It inherits from diaspora::PartitionSelectorInterface and we call
DIASPORA_REGISTER_PARTITION_SELECTOR to make it available to use.
#include <diaspora/Serializer.hpp>
class EnergySerializer final : public diaspora::SerializerInterface {
size_t energy_max;
public:
EnergySerializer(size_t _energy_max)
: energy_max(_energy_max) {}
void serialize(diaspora::Archive& archive, const diaspora::Metadata& metadata) const override {
size_t energy = metadata.json()["energy"].get<size_t>();
if(energy_max <= std::numeric_limits<uint8_t>::max()) {
uint8_t val = static_cast<uint8_t>(energy);
archive.write(&val, sizeof(val));
} else if(energy_max <= std::numeric_limits<uint16_t>::max()) {
uint16_t val = static_cast<uint16_t>(energy);
archive.write(&val, sizeof(val));
} else if(energy_max <= std::numeric_limits<uint32_t>::max()) {
uint32_t val = static_cast<uint32_t>(energy);
archive.write(&val, sizeof(val));
} else {
uint64_t val = static_cast<uint64_t>(energy);
archive.write(&val, sizeof(val));
}
}
void deserialize(diaspora::Archive& archive, diaspora::Metadata& metadata) const override {
metadata = diaspora::Metadata{}; // ensure we have an empty JSON object
if(energy_max <= std::numeric_limits<uint8_t>::max()) {
uint8_t val;
archive.read(&val, sizeof(val));
metadata.json()["energy"] = val;
} else if(energy_max <= std::numeric_limits<uint16_t>::max()) {
uint16_t val;
archive.read(&val, sizeof(val));
metadata.json()["energy"] = val;
} else if(energy_max <= std::numeric_limits<uint32_t>::max()) {
uint32_t val;
archive.read(&val, sizeof(val));
metadata.json()["energy"] = val;
} else {
uint64_t val;
archive.read(&val, sizeof(val));
metadata.json()["energy"] = val;
}
}
diaspora::Metadata metadata() const override {
return diaspora::Metadata{
{{"energy_max", energy_max}}
};
}
static std::unique_ptr<diaspora::SerializerInterface> create(const diaspora::Metadata& metadata) {
if(!metadata.json().is_object())
throw diaspora::InvalidMetadata{
"EnergySerializer configuration should be a JSON object"};
if(!metadata.json().contains("energy_max"))

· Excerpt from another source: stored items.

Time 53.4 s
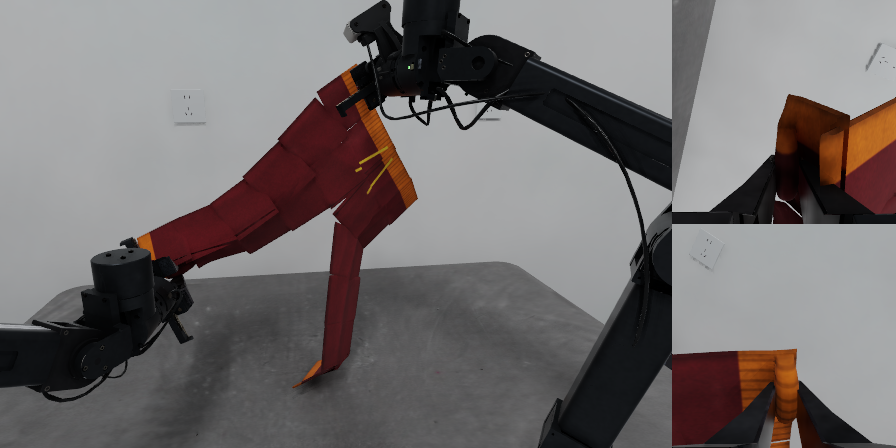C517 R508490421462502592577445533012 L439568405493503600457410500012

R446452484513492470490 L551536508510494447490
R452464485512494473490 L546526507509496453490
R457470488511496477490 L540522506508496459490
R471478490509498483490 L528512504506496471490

throw diaspora::InvalidMetadata{
"EnergySerializer configuration should contain an \"energy_max\" field"};
if(!metadata.json()["energy_max"].is_number_integer())
throw diaspora::InvalidMetadata{
"EnergySerializer configuration's energy_max field should be an integer"};
return std::make_unique<EnergySerializer>(metadata.json()["energy_max"].get<size_t>());
}
};
DIASPORA_REGISTER_SERIALIZER(_, energy_serializer, EnergySerializer);
The EnergySerializer is also initialized with an energy_max value.
This value is used to choose an appropriate number of bytes for the raw representation
of the energy when it is serialized. EnergySerializer inherits from
SerializerInterface and is registered using
DIASPORA_REGISTER_SERIALIZER.